Here is the code block:
for epoch in range(num_epochs):
for batch_idx, (real, labels) in enumerate(loader):
#get a fixed input batch to display gen output
if batch_idx == 0:
if epoch == 0:
fixed_input = real.view(-1,784).to(device)
adv_ex = real.clone().reshape(-1,784).to(device) # [32, 784] advex copy of first batch flattened
real = real.view(-1, 784).to(device) # [32, 784] # real batch flattened
labels = labels.to(device) # size() [32] 32 labels in batch
#purturb each image in adv_ex
tmp_adv_ex = []
for idx, item in enumerate(adv_ex):
purturbation = gen(adv_ex[idx])
tmp_adv_ex.append(adv_ex[idx] + purturbation)
adv_ex = torch.cat(tmp_adv_ex, dim=0)
### Train Generator: min log(1 - D(G(z))) <-> max log(D(G(z))
output = disc(adv_ex).view(-1)
lossG = torch.mean(torch.log(1. - output)) #get loss for gen's desired desc pred
adv_ex = adv_ex.reshape(-1,1,28,28)
f_pred = target(adv_ex)
f_loss = CE_loss(f_pred, labels) #add loss for gens desired f pred
loss_G_Final = f_loss+lossG
opt_gen.zero_grad()
loss_G_Final.backward() #THIS IS THE ERROR SOURCE
opt_gen.step()
### Train Discriminator: max log(D(x)) + log(1 - D(G(z)))
adv_ex = adv_ex.reshape(32, 784)
disc_real = disc(real).view(-1)
disc_fake = disc(adv_ex).view(-1)
lossD = -torch.mean(torch.log(disc(real)) + torch.log(1. - disc(adv_ex)))
opt_disc.zero_grad()
lossD.backward(retain_graph=True)
opt_disc.step()
and this is the exact error code:
---------------------------------------------------------------------------
RuntimeError Traceback (most recent call last)
/tmp/ipykernel_31570/4032279268.py in <module>
30
31 opt_gen.zero_grad()
---> 32 loss_G_Final.backward()
33 opt_gen.step()
34
~/.conda/envs/mypytorch19/lib/python3.9/site-packages/torch/_tensor.py in backward(self, gradient, retain_graph, create_graph, inputs)

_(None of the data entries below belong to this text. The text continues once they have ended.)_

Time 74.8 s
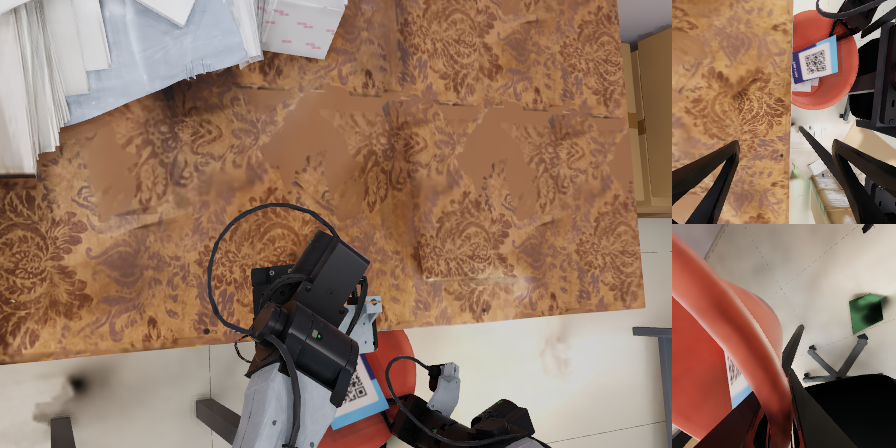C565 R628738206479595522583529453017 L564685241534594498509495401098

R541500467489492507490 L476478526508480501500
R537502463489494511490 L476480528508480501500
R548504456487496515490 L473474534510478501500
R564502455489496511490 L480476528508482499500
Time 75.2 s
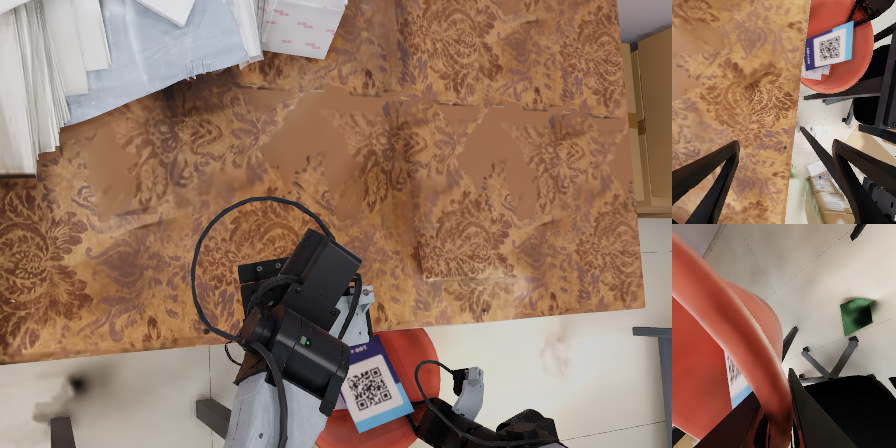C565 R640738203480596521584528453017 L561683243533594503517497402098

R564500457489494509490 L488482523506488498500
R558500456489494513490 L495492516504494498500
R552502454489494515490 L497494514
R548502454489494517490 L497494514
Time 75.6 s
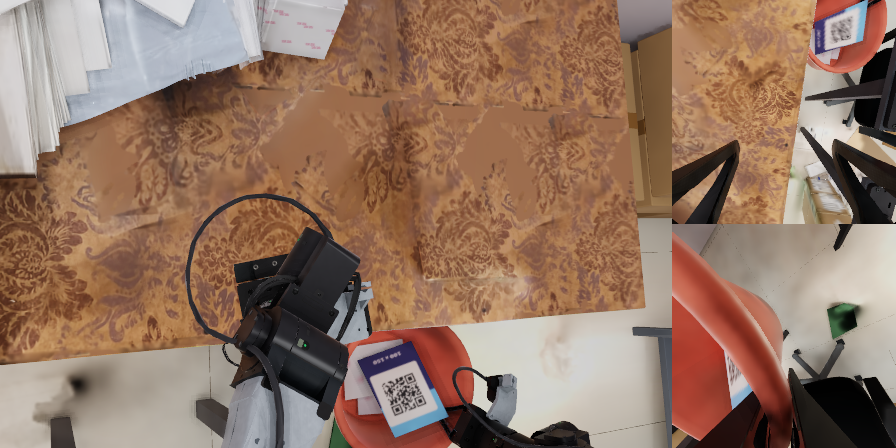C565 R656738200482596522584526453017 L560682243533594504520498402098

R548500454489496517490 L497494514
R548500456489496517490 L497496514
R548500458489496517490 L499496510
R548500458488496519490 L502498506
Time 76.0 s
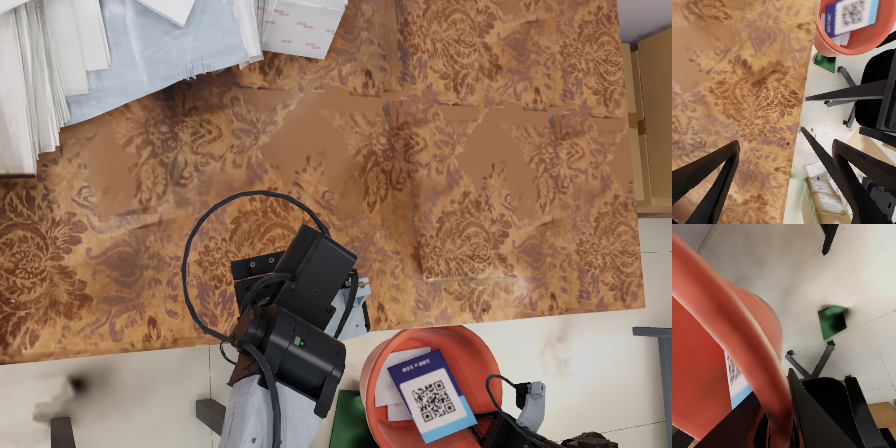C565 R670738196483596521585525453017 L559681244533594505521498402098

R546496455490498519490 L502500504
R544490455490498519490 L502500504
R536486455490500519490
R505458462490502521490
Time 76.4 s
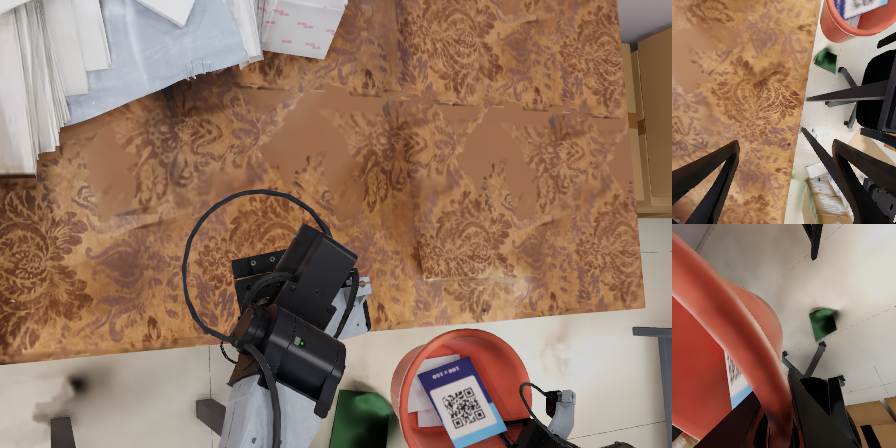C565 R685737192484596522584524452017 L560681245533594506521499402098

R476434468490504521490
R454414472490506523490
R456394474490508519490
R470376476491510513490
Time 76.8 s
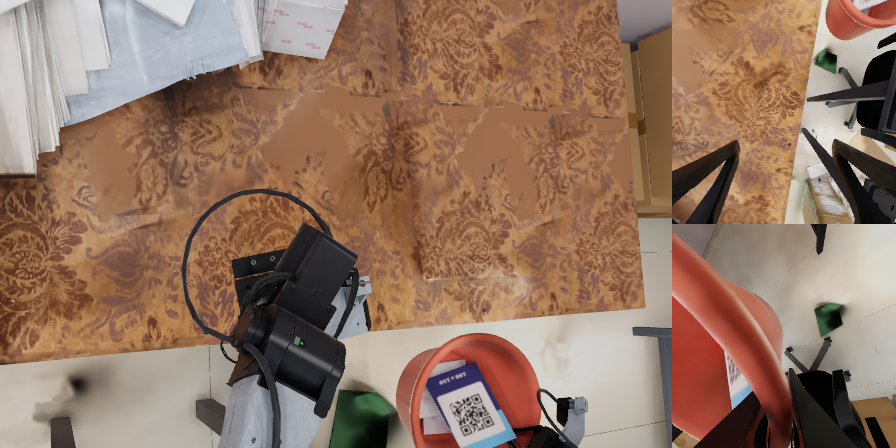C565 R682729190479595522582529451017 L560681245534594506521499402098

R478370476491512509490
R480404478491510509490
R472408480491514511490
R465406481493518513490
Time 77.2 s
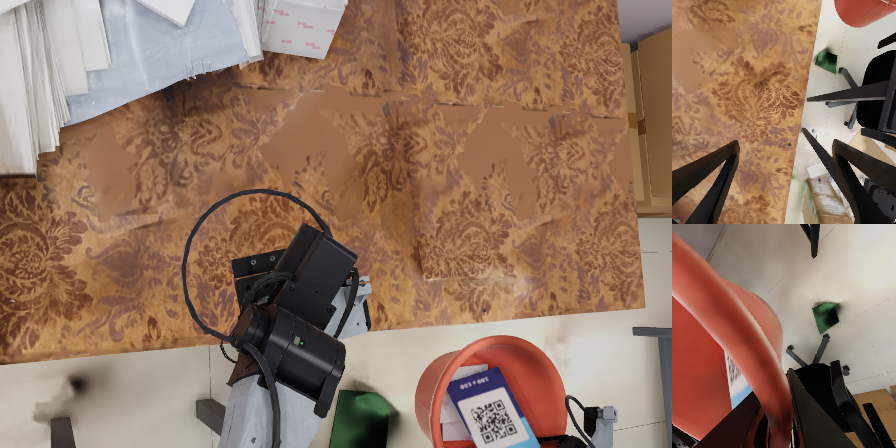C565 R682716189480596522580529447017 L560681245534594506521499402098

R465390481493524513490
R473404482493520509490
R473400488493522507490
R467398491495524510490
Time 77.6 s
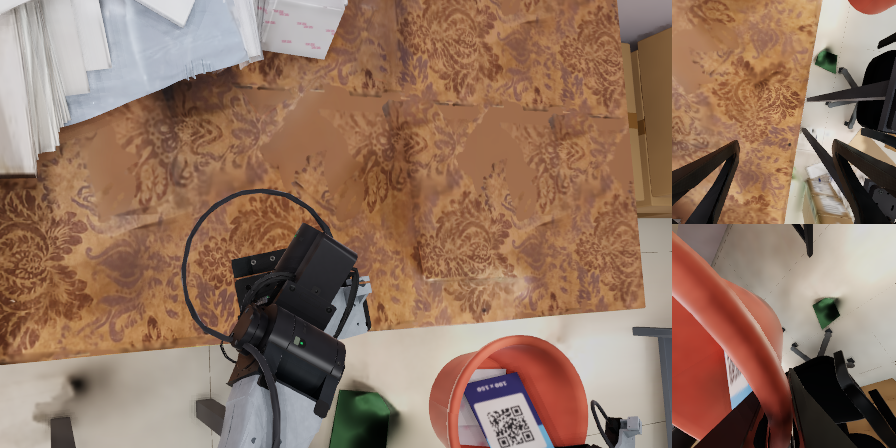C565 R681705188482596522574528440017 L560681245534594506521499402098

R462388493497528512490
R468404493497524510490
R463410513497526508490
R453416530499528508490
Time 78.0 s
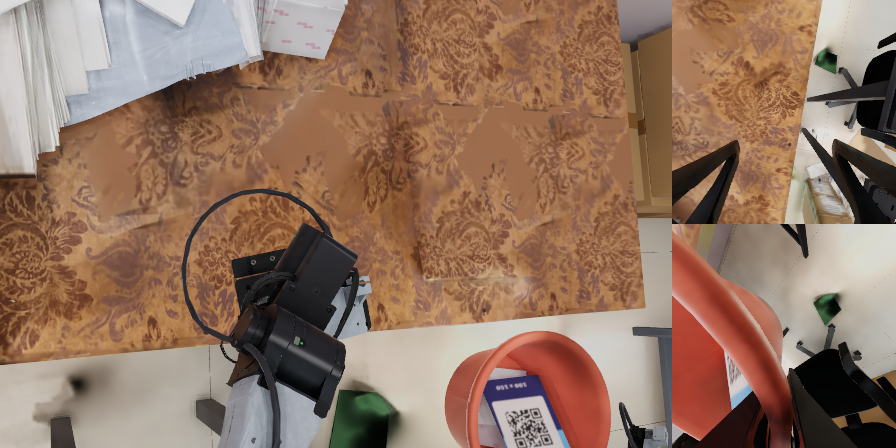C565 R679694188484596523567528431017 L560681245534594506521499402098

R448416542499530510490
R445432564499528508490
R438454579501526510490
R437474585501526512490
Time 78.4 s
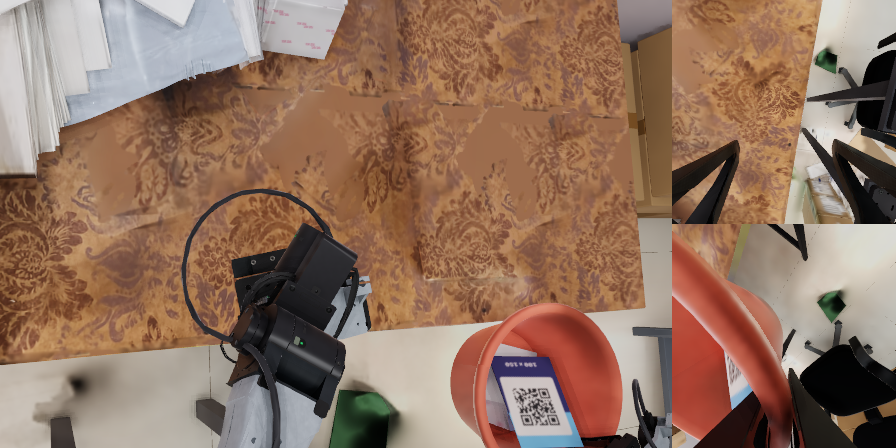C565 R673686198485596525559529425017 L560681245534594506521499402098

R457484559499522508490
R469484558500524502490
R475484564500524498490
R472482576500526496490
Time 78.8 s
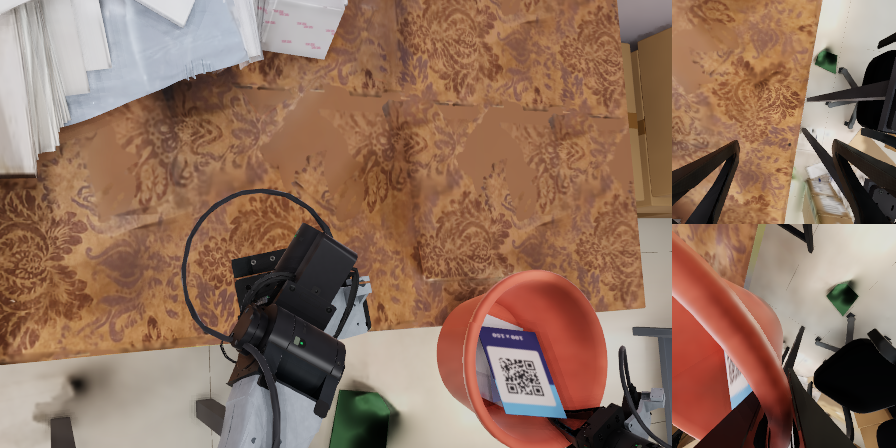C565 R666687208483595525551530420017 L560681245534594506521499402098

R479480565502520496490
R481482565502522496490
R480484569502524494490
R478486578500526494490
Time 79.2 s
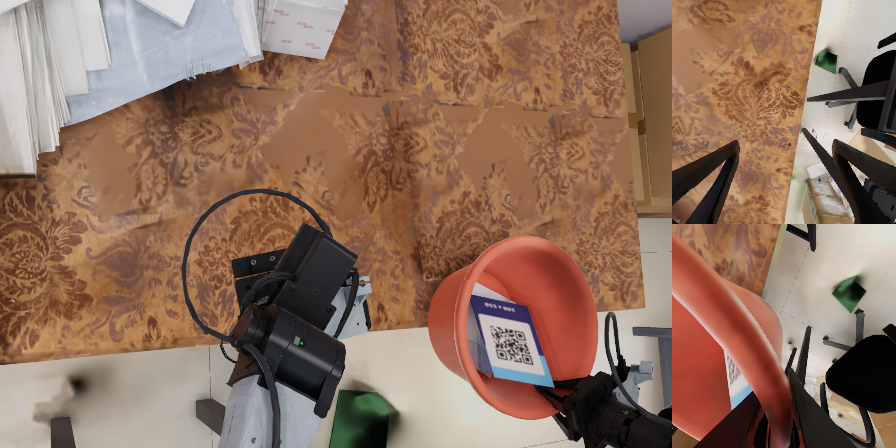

253 create_graph=create_graph,
254 inputs=inputs)
--> 255 torch.autograd.backward(self, gradient, retain_graph, create_graph, inputs=inputs)
256
257 def register_hook(self, hook):
~/.conda/envs/mypytorch19/lib/python3.9/site-packages/torch/autograd/__init__.py in backward(tensors, grad_tensors, retain_graph, create_graph, grad_variables, inputs)
145 retain_graph = create_graph
146
--> 147 Variable._execution_engine.run_backward(
148 tensors, grad_tensors_, retain_graph, create_graph, inputs,
149 allow_unreachable=True, accumulate_grad=True) # allow_unreachable flag
RuntimeError: Function MmBackward returned an invalid gradient at index 0 - got [1, 784] but expected shape compatible with [1, 25088]
How can I interpret and solve this error?
Thanks!